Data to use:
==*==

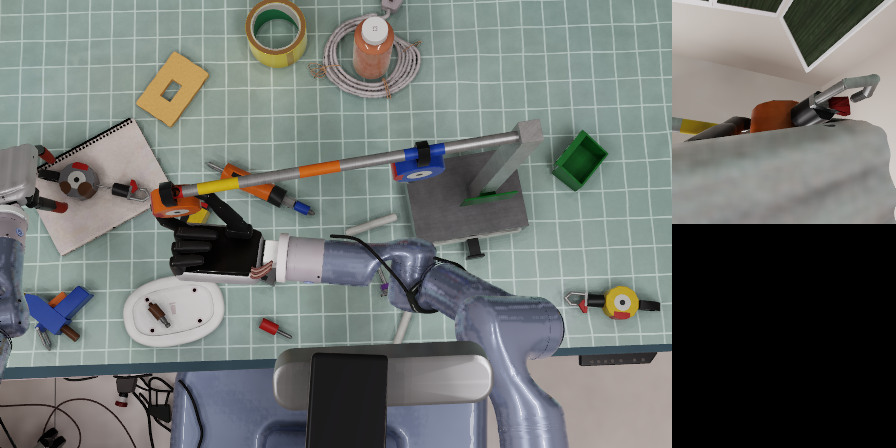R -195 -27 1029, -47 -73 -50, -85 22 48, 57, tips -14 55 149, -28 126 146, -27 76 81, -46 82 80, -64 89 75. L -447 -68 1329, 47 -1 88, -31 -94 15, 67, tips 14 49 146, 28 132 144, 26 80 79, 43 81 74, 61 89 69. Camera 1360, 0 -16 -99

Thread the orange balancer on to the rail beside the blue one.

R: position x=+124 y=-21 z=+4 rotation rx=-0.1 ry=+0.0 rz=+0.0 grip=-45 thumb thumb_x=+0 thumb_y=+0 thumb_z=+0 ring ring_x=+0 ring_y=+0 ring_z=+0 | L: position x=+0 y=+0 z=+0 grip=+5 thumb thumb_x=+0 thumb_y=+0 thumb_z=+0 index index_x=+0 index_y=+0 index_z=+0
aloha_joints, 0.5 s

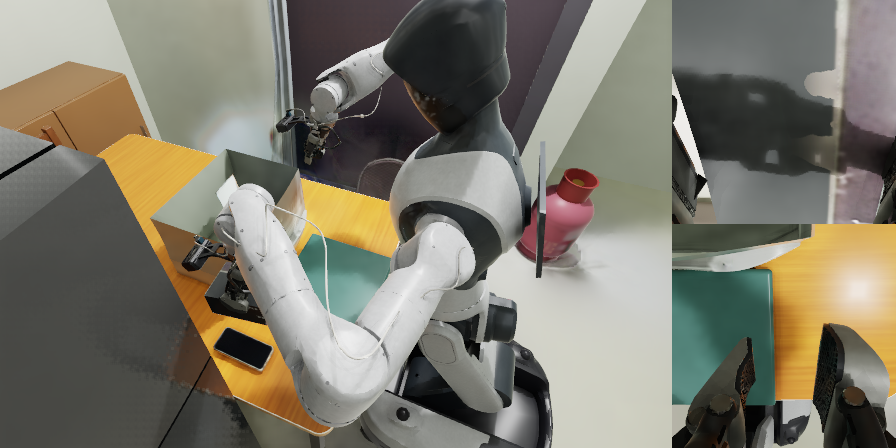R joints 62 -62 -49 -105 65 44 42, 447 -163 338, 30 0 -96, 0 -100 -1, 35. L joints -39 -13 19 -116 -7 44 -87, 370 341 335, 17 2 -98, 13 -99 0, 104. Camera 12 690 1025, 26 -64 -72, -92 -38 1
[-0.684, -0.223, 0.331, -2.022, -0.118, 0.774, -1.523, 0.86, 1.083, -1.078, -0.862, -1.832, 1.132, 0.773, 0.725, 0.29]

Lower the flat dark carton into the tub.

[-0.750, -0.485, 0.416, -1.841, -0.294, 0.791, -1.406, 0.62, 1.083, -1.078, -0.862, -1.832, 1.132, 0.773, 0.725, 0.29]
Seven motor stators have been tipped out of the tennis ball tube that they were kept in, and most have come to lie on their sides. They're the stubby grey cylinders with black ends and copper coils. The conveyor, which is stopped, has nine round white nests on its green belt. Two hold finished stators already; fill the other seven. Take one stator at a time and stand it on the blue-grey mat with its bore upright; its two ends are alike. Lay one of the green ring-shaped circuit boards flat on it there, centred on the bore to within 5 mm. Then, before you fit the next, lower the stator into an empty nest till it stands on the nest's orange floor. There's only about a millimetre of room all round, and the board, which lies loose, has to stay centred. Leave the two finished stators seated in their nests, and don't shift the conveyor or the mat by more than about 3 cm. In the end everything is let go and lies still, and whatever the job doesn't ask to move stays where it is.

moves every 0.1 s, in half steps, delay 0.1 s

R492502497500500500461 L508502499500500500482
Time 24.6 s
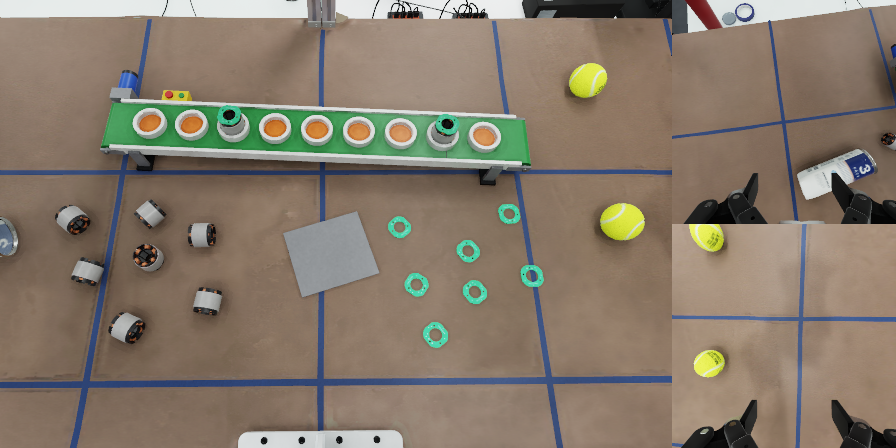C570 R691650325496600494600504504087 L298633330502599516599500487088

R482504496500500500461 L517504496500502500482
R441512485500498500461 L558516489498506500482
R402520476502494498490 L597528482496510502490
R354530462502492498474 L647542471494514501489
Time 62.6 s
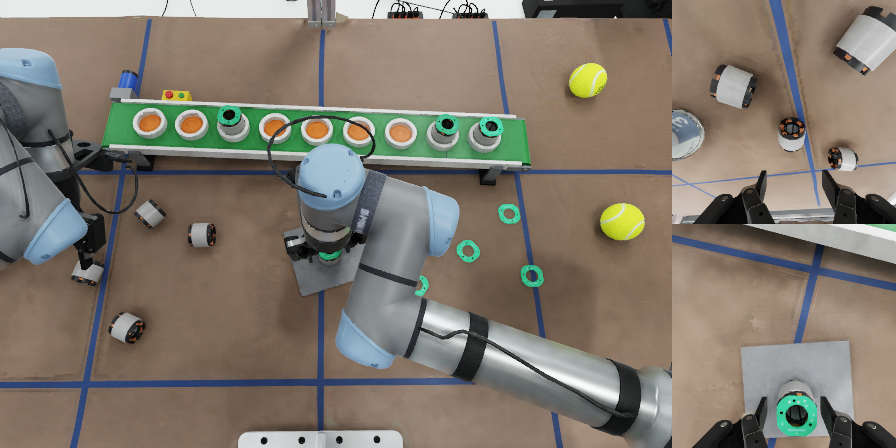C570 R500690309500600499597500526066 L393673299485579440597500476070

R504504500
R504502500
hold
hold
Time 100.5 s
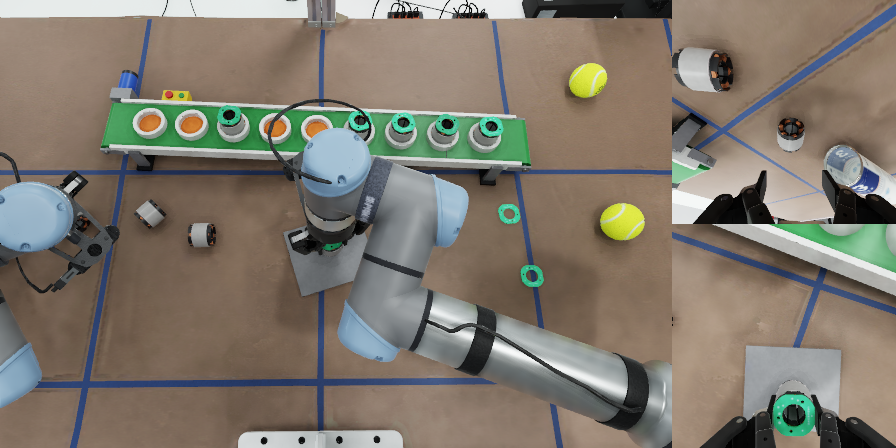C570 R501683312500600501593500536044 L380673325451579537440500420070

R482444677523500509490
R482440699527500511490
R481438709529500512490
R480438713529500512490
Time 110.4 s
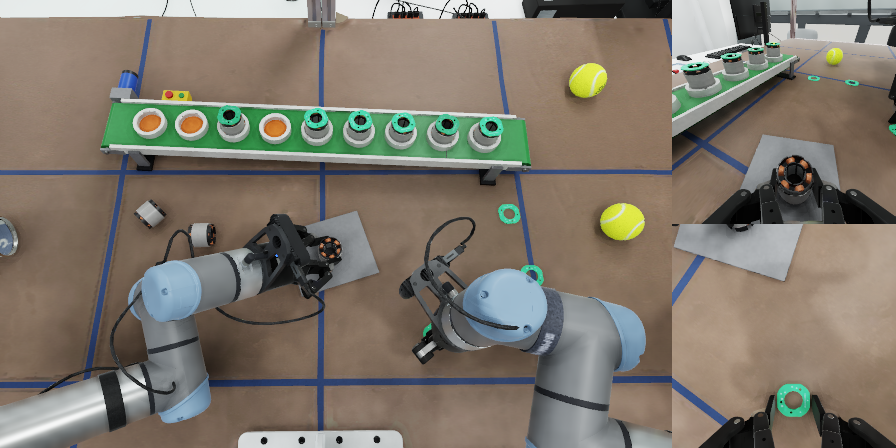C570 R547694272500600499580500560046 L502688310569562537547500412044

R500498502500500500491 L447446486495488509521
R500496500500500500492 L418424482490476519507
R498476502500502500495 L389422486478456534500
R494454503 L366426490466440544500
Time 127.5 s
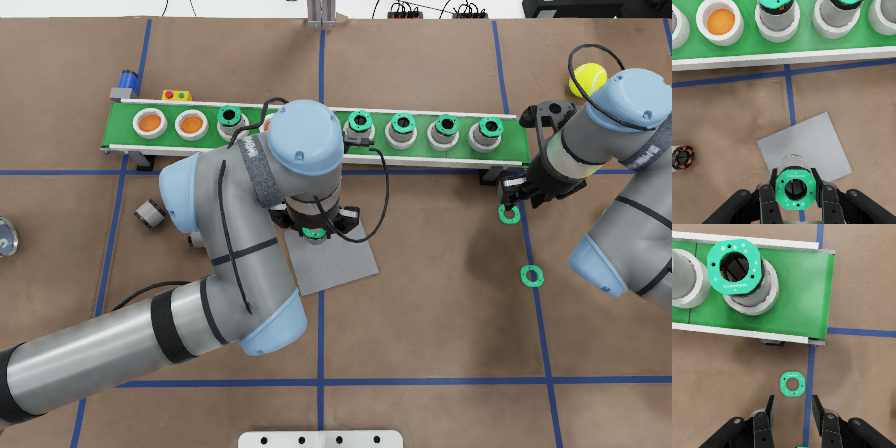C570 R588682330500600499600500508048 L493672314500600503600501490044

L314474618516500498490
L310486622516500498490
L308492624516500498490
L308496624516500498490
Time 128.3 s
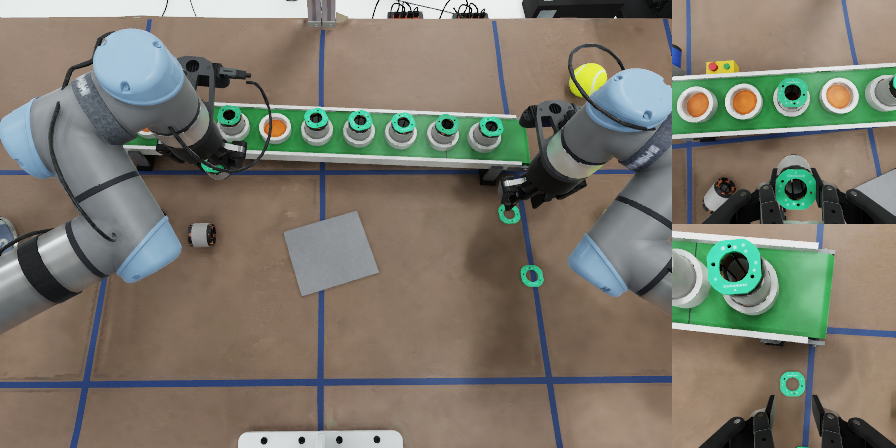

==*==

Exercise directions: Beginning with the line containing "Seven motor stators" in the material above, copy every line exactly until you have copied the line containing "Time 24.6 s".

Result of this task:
Seven motor stators have been tipped out of the tennis ball tube that they were kept in, and most have come to lie on their sides. They're the stubby grey cylinders with black ends and copper coils. The conveyor, which is stopped, has nine round white nests on its green belt. Two hold finished stators already; fill the other seven. Take one stator at a time and stand it on the blue-grey mat with its bore upright; its two ends are alike. Lay one of the green ring-shaped circuit boards flat on it there, centred on the bore to within 5 mm. Then, before you fit the next, lower the stator into an empty nest till it stands on the nest's orange floor. There's only about a millimetre of room all round, and the board, which lies loose, has to stay centred. Leave the two finished stators seated in their nests, and don't shift the conveyor or the mat by more than about 3 cm. In the end everything is let go and lies still, and whatever the job doesn't ask to move stays where it is.

moves every 0.1 s, in half steps, delay 0.1 s

R492502497500500500461 L508502499500500500482
Time 24.6 s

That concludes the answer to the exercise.